Research continues to be our best defense against cancer. It improves survival and quality of life for millions of people by spurring the development of new and better ways to prevent, detect, diagnose, treat, and, increasingly, cure some of the more than 200 diseases we call cancer.
This progress against cancer is the result of the dedicated efforts of many people working together as part of the biomedical research community. These stakeholders include patients, survivors, family members and friends. Also included in this community are the clinicians and academic researchers. The biotechnology, pharmaceutical and diagnostic companies play an important role in the development of ways to diagnose, treat, detect, prevent and cure cancers. Policymakers and citizen advocates, advocacy and philanthropic organizations have an important role to play. Without continued investments in biomedical research through funding agencies like NIH and NCI, progress against cancer is in jeopardy.
Although the Foundation does not fund clinical trials directly, we have helped put a spotlight on the need for an increased focus on ET, PV and MF research. Our efforts have seen results. While fewer than 20 clinical trials for MPN treatments were conducted from 1995-2005, there have been over 750 trials since 2005.
Clinical trials give patients a chance to try new medical treatments not yet available in the marketplace. During the course of a trial, data is collected recording all observations related to lab results, the patient’s progress (or lack of progress), effectiveness, and side effects of the treatment. Clinical trials are conducted at many sites but usually they are conducted at specialty clinics or teaching medical centers.
There are 4 types or phases.
Clinical Trial Phases
Phase I studies are designed to determine the best dose of a therapy and how humans process it, as well as to identity any potential toxicities. These first-in-human studies can also demonstrate early effectiveness or clinical results.
Phase II studies determine continued effectiveness of a therapy in a particular disease or a larger group of patients, in addition to continually monitoring for adverse events or potential toxicities.

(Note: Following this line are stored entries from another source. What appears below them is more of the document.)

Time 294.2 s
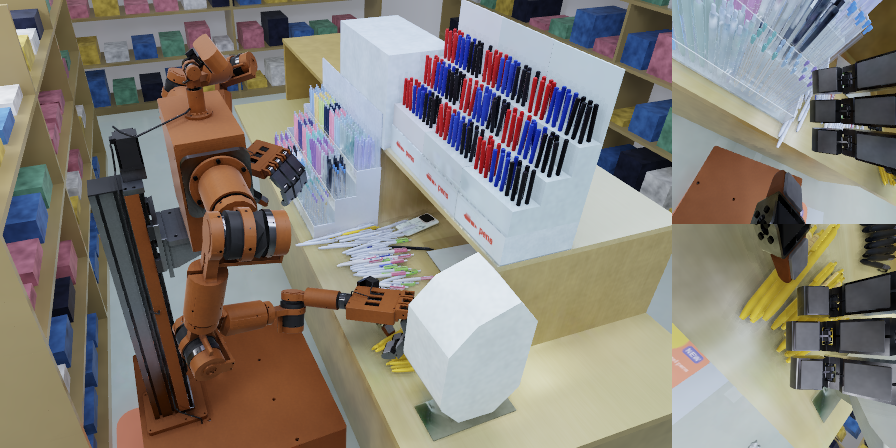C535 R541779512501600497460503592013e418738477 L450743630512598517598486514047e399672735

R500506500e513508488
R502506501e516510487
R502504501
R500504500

Phase III studies are large trials designed to determine curative value as compared to standard of care (placebos are rarely used in cancer clinical studies).
Phase IV studies are also known as post-marketing studies. They provide additional effectiveness or “real-world” data on the therapy and are conducted after approval by the FDA.

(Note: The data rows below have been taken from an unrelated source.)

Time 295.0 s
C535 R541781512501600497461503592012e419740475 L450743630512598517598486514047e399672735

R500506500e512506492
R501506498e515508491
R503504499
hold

There are many factors to consider when thinking about joining a clinical trial. There are no guarantees that the treatment being tested will be successful. Travel to a clinical trial site may be difficult and costly. The trial may involve more frequent diagnostic tests, such as a bone marrow biopsies. Participants may be asked to stop taking certain medications that would interfere with trial results.
Whether a trial is right for you is a personal decision that should be discussed with care-givers and family members. The final decision to enroll in a trial should be considered carefully.